Row Multiplication Detection
Create duplicate keys:
visits_dup <- visits %>%
add_row(ID = 1, TIME = 0.5, VISIT = "V1_dup")
pk_dup <- pk %>%
left_join(visits_dup, by = c("ID", "TIME"))
nrow(pk)[1] 5
nrow(pk_dup)[1] 6
Row count increases → duplicate keys detected.
Strategies
- Default to
left_join()when enriching PK data. - Always compare
nrow()before and after joins. - Use
anti_join()as a QC diagnostic. - Verify key uniqueness in the right-hand table.
- Be explicit with
by =.
Common Mistakes
- Ignoring row count changes
- Joining on incomplete keys
- Assuming keys are unique
- Using
inner_join()for enrichment - Not checking unmatched rows
Practice Problems
- Use
left_join()and confirm row counts remain constant. - Remove one ID from
cov_subjand testinner_join(). - Use
anti_join()to identify mismatches. - Join visits incorrectly using only
ID. What happens? - Create duplicate visit keys and observe row expansion.
- Use
full_join()and describe what new rows appear.
# 1
pk_left <- pk %>% left_join(cov_subj, by = "ID")
stopifnot(nrow(pk_left) == nrow(pk))
# 2
cov_missing <- cov_subj %>% filter(ID != 2)

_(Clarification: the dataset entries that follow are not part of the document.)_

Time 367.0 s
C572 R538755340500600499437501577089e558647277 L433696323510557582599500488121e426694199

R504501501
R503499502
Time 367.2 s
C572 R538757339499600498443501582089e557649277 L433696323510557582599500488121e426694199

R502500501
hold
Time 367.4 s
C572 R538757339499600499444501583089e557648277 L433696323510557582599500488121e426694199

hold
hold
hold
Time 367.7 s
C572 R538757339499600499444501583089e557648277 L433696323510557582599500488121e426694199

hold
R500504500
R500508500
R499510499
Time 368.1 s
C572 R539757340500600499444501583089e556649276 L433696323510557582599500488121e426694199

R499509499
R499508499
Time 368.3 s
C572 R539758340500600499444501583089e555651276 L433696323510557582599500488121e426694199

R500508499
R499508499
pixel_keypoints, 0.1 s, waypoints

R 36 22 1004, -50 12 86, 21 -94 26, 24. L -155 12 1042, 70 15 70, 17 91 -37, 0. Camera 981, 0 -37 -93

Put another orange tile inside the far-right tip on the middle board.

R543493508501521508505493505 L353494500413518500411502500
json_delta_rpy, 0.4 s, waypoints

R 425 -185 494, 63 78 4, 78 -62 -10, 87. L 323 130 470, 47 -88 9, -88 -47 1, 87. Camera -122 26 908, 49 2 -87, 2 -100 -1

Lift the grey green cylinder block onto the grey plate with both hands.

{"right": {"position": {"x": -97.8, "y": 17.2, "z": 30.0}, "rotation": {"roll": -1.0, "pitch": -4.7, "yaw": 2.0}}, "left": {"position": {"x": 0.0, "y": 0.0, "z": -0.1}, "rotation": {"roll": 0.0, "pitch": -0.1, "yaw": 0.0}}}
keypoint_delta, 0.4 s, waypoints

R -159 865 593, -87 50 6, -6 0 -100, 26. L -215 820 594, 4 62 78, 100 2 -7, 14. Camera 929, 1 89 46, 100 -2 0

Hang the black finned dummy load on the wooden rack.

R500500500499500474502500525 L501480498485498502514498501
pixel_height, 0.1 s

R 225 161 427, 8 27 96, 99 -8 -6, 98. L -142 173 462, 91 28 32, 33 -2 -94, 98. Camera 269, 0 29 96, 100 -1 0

pk %>% inner_join(cov_missing, by = "ID")# A tibble: 3 × 8
ID TIME EVID AMT DV WT SEX AGE
<dbl> <dbl> <dbl> <dbl> <dbl> <dbl> <chr> <dbl>
1 1 0 1 100 NA 72 F 34
2 1 0.5 0 NA 2.1 72 F 34
3 1 1 0 NA 3.8 72 F 34
# 3
pk %>% anti_join(cov_subj, by = "ID")# A tibble: 0 × 5
# ℹ 5 variables: ID <dbl>, TIME <dbl>, EVID <dbl>, AMT <dbl>, DV <dbl>
# 4
pk %>% left_join(visits, by = "ID")# A tibble: 8 × 7
ID TIME.x EVID AMT DV TIME.y VISIT
<dbl> <dbl> <dbl> <dbl> <dbl> <dbl> <chr>
1 1 0 1 100 NA 0.5 V1
2 1 0 1 100 NA 1 V2
3 1 0.5 0 NA 2.1 0.5 V1
4 1 0.5 0 NA 2.1 1 V2
5 1 1 0 NA 3.8 0.5 V1
6 1 1 0 NA 3.8 1 V2
7 2 0 1 80 NA 0.5 V1
8 2 0.5 0 NA 1.6 0.5 V1
# 5
visits_dup <- visits %>%
add_row(ID = 1, TIME = 0.5, VISIT = "V1_dup")
pk %>% left_join(visits_dup, by = c("ID", "TIME"))# A tibble: 6 × 6
ID TIME EVID AMT DV VISIT
<dbl> <dbl> <dbl> <dbl> <dbl> <chr>
1 1 0 1 100 NA <NA>
2 1 0.5 0 NA 2.1 V1
3 1 0.5 0 NA 2.1 V1_dup
4 1 1 0 NA 3.8 V2
5 2 0 1 80 NA <NA>
6 2 0.5 0 NA 1.6 V1
# 6
pk %>% full_join(cov_subj, by = "ID")# A tibble: 6 × 8
ID TIME EVID AMT DV WT SEX AGE
<dbl> <dbl> <dbl> <dbl> <dbl> <dbl> <chr> <dbl>
1 1 0 1 100 NA 72 F 34
2 1 0.5 0 NA 2.1 72 F 34
3 1 1 0 NA 3.8 72 F 34
4 2 0 1 80 NA 88 M 41
5 2 0.5 0 NA 1.6 88 M 41
6 3 NA NA NA NA 95 M 29
Summary
You now understand:
- How each join type behaves structurally.
- Why
left_join()is safest for PMx enrichment. - How row multiplication and row loss occur.
- How to use
anti_join()andfull_join()as QC diagnostics.
Joins are structural operations.
Treat them as QC checkpoints, not just convenience tools.
- Default to
left_join(). - Always compare row counts before and after joins.
- Use
anti_join()to detect mismatches. - Include all necessary key columns.
- Duplicate keys cause row multiplication.
- Inner joins can silently drop PK records.